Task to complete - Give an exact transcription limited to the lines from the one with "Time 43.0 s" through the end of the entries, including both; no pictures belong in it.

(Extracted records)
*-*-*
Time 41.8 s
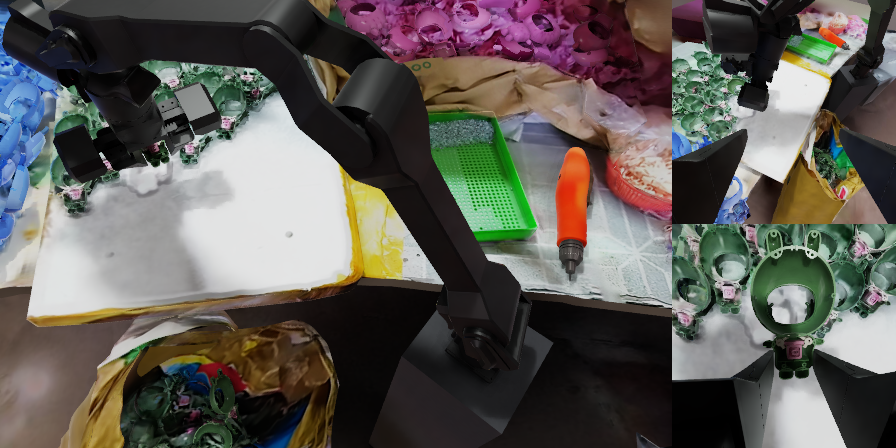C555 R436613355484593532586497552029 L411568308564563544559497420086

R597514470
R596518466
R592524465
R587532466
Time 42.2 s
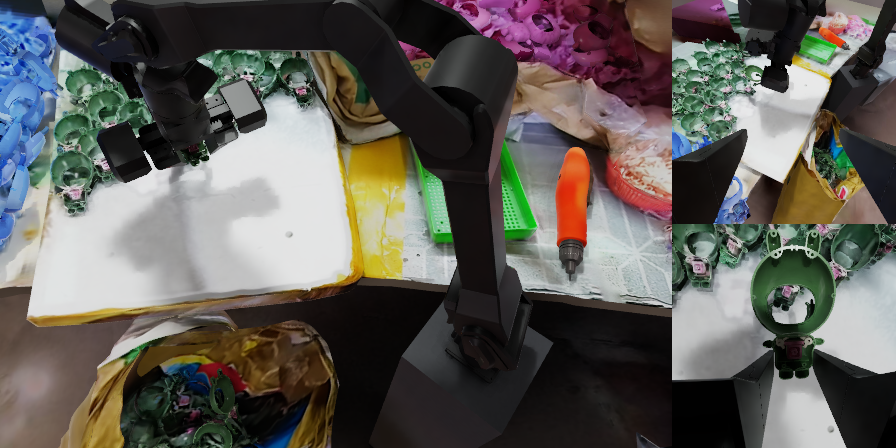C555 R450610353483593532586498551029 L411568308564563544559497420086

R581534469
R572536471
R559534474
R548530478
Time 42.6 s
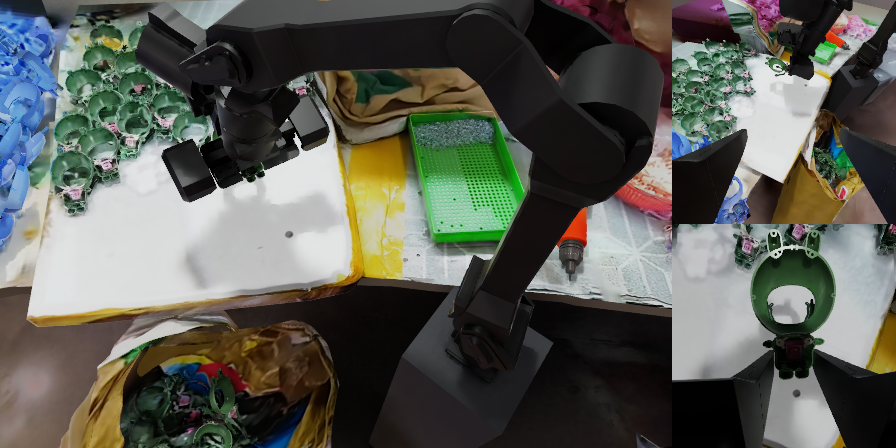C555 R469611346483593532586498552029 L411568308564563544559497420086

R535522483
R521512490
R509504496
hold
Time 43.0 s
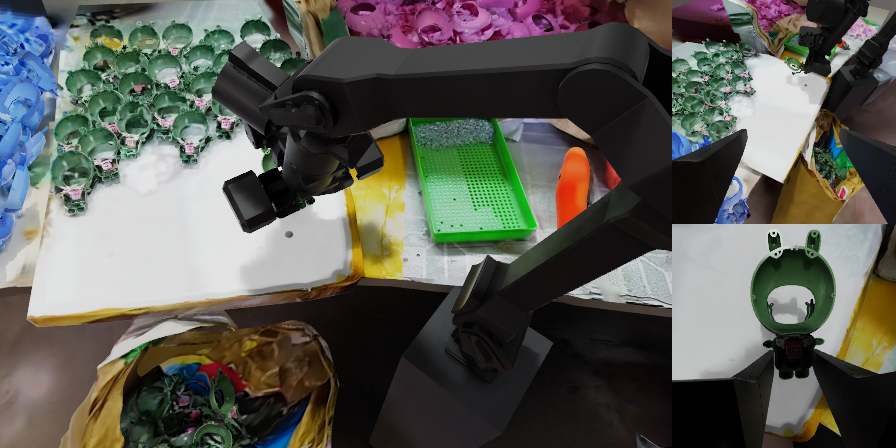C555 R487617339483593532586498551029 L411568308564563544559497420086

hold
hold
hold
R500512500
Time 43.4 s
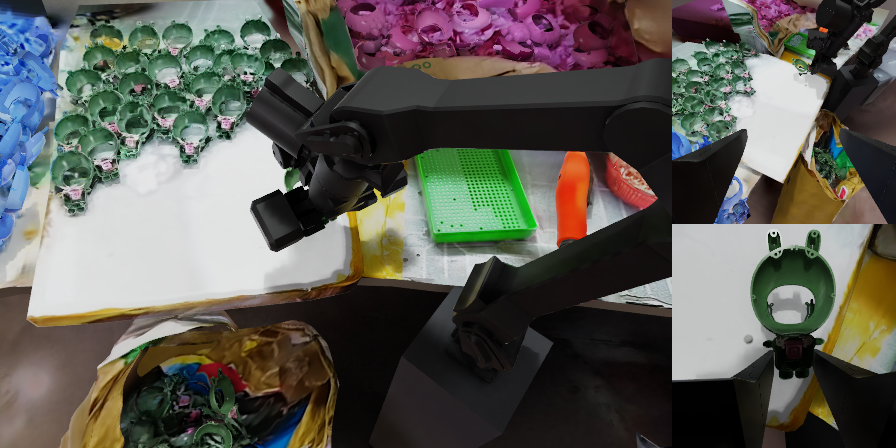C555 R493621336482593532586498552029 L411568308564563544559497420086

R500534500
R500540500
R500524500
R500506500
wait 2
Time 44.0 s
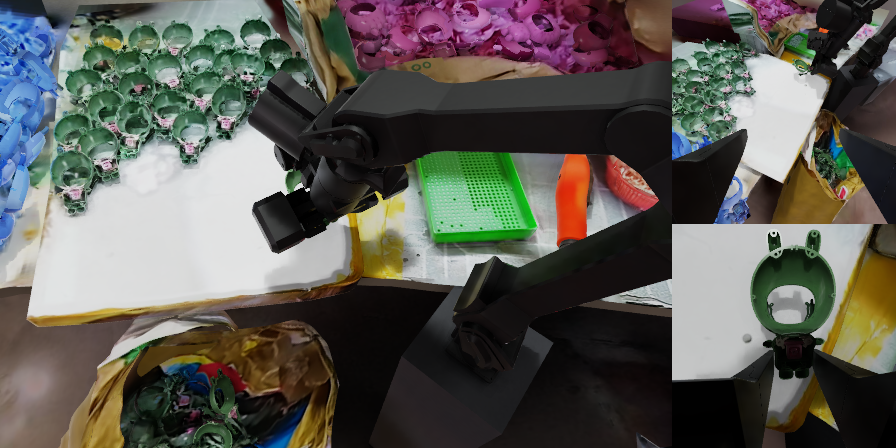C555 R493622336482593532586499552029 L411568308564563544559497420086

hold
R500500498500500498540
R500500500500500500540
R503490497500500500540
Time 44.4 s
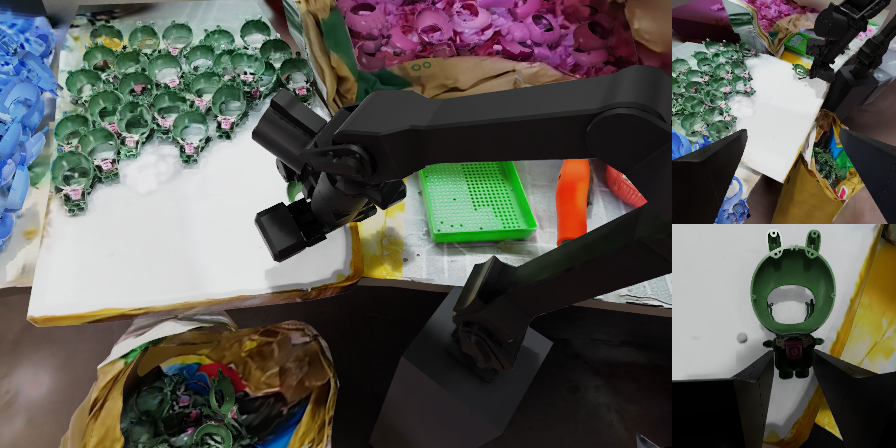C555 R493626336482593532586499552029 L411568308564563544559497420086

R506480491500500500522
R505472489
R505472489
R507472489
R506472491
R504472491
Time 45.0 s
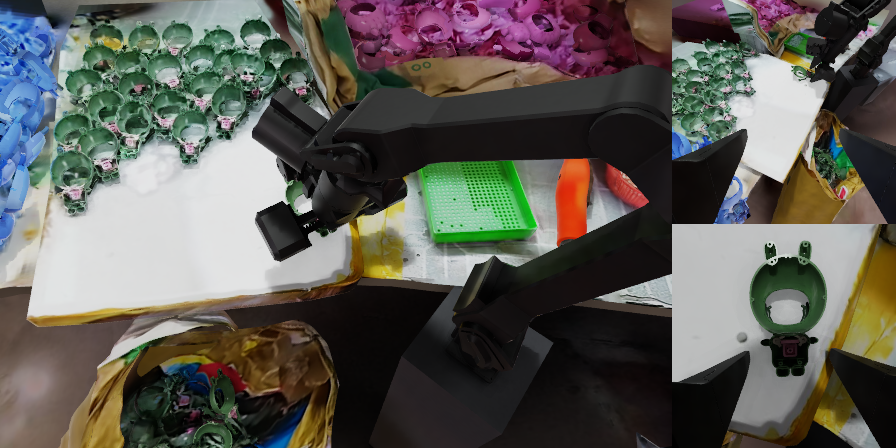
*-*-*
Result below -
Time 43.0 s
C555 R487617339483593532586498551029 L411568308564563544559497420086

hold
hold
hold
R500512500
Time 43.4 s
C555 R493621336482593532586498552029 L411568308564563544559497420086

R500534500
R500540500
R500524500
R500506500
wait 2
Time 44.0 s
C555 R493622336482593532586499552029 L411568308564563544559497420086

hold
R500500498500500498540
R500500500500500500540
R503490497500500500540
Time 44.4 s
C555 R493626336482593532586499552029 L411568308564563544559497420086

R506480491500500500522
R505472489
R505472489
R507472489
R506472491
R504472491
Time 45.0 s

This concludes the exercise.